W: O meio em que nosso trabalho está sendo apresentado é o meio das artes visuais, onde fomos acolhidos, onde havia receptividade. No mundo do teatro isso não aconteceu, no mundo do cinema existe um estranhamento. Mas isso não me incomoda, porque se você fica muito acomodado em um lugar, você fica com segurança demais. Não me incomoda essa nossa dificuldade permanente de nos posicionar.

Vocês brigam para encontrar outros lugares que não a instituição?

M: Juksa é uma dessas tentativas de sair da fenda. Foi feito numa ilha do Pólo Norte, onde fomos encontrar três pessoas. A primeira apresentação do trabalho foi feita só para essas três pessoas, e levamos uma cantora de outro país para cantar uma ária durante a apresentação.

W: Há um elemento que não foi mencionado até agora e que é muito importante para a gente e que vários trabalhos percorrem, que é o uso de material de arquivos. Não no sentido da memória, mas também da produção do sentido contemporâneo. A memória é sempre uma construção, também.

Em Devotionalia, o texto de jornal funciona quase que como contraponto à dimensão pessoal do depoimento de cada um. Qual a função do arquivo nesse trabalho?

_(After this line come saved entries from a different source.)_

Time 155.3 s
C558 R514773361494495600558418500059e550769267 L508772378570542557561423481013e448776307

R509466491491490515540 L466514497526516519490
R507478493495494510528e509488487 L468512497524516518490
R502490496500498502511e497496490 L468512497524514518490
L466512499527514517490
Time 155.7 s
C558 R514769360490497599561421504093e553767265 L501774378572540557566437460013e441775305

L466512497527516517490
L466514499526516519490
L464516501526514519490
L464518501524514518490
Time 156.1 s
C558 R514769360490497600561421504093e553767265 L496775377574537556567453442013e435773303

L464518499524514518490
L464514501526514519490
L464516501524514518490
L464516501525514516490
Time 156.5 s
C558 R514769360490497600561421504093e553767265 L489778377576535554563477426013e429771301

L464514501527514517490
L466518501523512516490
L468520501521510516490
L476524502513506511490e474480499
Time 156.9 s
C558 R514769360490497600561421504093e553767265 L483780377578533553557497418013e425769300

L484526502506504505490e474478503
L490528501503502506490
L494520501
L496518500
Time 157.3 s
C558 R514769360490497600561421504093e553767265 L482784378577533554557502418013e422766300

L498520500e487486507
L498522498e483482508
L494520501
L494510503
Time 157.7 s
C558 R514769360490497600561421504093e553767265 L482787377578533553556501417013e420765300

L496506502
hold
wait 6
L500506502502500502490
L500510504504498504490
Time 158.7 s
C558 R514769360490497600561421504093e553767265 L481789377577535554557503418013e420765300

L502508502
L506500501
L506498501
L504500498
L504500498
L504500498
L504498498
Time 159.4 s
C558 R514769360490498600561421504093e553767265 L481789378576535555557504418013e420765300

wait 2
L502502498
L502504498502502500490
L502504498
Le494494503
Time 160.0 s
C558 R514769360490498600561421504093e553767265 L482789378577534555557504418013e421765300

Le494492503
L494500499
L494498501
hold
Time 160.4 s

M: Nosso interesse em usar material de arquivo é exatamente criar um contraponto, porque o que nos interessa é a história subjetiva daquilo que estamos contando. Ou seja, inserir a subjetividade nos contextos em que ela foi perdida. A última coisa que uma pessoa de classe média pensa, ao se falar de policial, menino de rua, porteiro ou prostituto, é que essas pessoas tenham uma subjetividade. É aquilo a que a Suely Rolnik brilhantemente se refere como “subjetividade lixo”. O que a gente tenta fazer no nosso trabalho é a reinserção da subjetividade nas histórias que a gente conta. No caso de Devotionalia, o texto de jornal é aquilo que lemos todos os dias e que nos anestesia. Tentamos tornar visíveis esses mecanismos através dos quais a subjetividade é extraída dos contextos para facilitar a nossa relação midiática com o mundo. Quando o menino conta que o amigo morreu, e você lê exatamente a mesma história no jornal, você enxerga a distância que há entre as duas coisas, como se se tratassem de dois universos distintos. O que, de fato, são.

Isso produz uma revelação, que talvez seja a precisão a que você se referia.

M: É isso, exatamente. A possível verdade está aí, nesse jogo formal de inclusão de contrapontos.